2025 year-end chart performance for "When We Were Young (The Logical Song)"
| Chart (2025) | Position |
|---|---|
| Hungary (Dance Top 40) | 82 |
| Hungary (Rádiós Top 40) | 32 |

==Certifications==

Certifications for "When We Were Young (The Logical Song)"

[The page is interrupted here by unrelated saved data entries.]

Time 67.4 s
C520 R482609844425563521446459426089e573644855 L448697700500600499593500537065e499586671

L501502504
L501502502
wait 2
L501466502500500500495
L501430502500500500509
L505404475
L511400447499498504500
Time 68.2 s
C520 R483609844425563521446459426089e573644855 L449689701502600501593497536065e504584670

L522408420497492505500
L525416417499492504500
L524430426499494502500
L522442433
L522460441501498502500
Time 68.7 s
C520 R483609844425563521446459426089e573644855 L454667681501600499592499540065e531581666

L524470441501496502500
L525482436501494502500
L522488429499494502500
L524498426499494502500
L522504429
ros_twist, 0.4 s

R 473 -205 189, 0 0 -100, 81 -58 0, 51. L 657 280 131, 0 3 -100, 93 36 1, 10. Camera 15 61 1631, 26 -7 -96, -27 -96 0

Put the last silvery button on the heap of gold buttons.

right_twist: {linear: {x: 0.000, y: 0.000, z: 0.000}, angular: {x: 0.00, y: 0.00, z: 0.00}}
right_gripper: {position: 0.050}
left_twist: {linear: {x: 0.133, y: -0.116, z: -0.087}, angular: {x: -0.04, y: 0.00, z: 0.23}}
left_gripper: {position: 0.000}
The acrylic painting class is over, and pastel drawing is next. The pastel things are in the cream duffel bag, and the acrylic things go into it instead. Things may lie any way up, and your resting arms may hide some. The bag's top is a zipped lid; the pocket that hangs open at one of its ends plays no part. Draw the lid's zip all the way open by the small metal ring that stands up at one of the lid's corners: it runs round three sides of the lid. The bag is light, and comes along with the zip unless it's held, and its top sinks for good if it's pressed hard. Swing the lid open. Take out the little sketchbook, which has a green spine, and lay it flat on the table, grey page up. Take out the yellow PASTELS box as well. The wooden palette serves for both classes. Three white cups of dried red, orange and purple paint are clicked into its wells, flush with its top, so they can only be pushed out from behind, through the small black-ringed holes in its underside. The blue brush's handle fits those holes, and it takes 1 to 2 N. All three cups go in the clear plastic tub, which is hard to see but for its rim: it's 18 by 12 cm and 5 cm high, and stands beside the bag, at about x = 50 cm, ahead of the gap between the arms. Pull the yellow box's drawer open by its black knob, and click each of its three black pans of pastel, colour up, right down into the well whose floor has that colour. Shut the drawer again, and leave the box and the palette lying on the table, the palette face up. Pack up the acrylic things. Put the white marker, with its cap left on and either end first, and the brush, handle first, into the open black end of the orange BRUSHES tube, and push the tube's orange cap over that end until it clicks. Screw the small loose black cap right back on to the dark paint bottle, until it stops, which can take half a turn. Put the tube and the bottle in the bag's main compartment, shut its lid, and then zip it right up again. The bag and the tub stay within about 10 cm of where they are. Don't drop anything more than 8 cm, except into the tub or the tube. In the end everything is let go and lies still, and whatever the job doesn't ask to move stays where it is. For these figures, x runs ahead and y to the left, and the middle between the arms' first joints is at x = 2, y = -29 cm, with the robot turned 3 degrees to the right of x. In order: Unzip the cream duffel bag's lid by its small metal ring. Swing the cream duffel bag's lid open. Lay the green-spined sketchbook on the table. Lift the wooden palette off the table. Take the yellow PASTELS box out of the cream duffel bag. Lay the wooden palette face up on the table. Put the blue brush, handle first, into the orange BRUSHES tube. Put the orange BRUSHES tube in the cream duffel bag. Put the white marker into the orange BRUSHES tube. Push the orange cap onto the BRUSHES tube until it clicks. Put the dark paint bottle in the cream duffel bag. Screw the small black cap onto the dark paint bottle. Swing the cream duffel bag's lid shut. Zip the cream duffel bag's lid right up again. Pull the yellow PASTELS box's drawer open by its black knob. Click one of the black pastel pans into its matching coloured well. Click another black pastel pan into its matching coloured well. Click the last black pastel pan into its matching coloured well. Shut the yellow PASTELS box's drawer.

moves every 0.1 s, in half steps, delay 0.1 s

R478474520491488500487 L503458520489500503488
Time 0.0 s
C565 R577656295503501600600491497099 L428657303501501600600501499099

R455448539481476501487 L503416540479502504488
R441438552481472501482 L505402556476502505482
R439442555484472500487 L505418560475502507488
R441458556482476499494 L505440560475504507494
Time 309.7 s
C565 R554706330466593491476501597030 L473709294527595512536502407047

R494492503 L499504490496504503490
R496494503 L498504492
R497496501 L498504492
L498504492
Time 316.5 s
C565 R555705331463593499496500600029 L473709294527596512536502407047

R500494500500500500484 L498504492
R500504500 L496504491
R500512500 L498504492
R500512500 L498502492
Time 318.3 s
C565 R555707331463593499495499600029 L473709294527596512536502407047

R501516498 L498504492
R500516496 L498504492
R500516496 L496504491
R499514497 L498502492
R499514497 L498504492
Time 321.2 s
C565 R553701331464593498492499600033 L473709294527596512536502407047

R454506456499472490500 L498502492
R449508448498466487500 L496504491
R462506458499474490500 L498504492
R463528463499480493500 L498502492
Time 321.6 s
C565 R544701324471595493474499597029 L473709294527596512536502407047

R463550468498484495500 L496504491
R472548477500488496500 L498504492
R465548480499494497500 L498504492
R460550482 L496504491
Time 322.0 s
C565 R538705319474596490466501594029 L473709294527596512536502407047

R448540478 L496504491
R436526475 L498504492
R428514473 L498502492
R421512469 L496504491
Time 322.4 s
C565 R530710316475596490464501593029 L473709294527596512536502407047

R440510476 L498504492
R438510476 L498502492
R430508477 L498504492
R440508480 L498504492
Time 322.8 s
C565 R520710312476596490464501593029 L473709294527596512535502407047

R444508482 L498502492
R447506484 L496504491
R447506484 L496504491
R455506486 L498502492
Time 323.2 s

| Region | Certification | Certified units/sales |
| Belgium (BRMA) | Platinum | 40,000^{‡} |
| France (SNEP) | Platinum | 200,000^{‡} |
| New Zealand (RMNZ) | Gold | 15,000^{‡} |
| Poland (ZPAV) | Platinum | 50,000^{‡} |
| Spain (Promusicae) | Gold | 30,000^{‡} |
| Switzerland (IFPI Switzerland) | Platinum | 30,000^{‡} |
| United Kingdom (BPI) | Silver | 200,000^{‡} |
^{‡} Sales+streaming figures based on certification alone.